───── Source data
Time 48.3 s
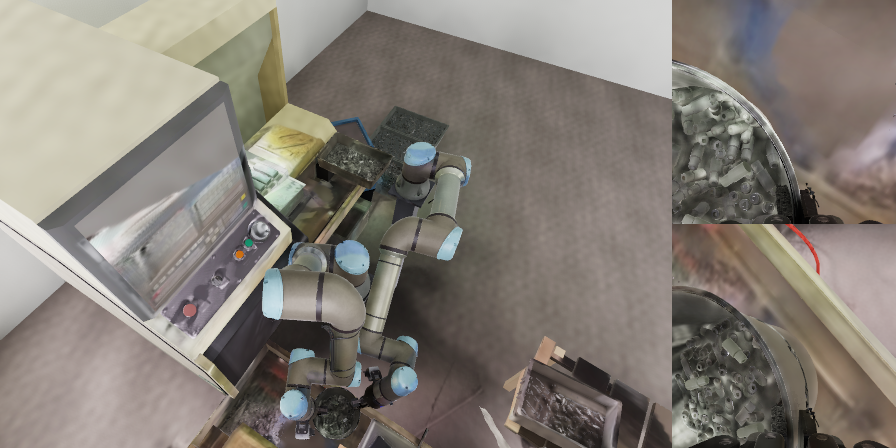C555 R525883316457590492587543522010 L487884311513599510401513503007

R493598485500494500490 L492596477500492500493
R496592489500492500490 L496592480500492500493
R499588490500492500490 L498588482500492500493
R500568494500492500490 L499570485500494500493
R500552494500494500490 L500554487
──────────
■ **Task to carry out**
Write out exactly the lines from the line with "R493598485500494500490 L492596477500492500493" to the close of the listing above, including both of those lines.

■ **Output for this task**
R493598485500494500490 L492596477500492500493
R496592489500492500490 L496592480500492500493
R499588490500492500490 L498588482500492500493
R500568494500492500490 L499570485500494500493
R500552494500494500490 L500554487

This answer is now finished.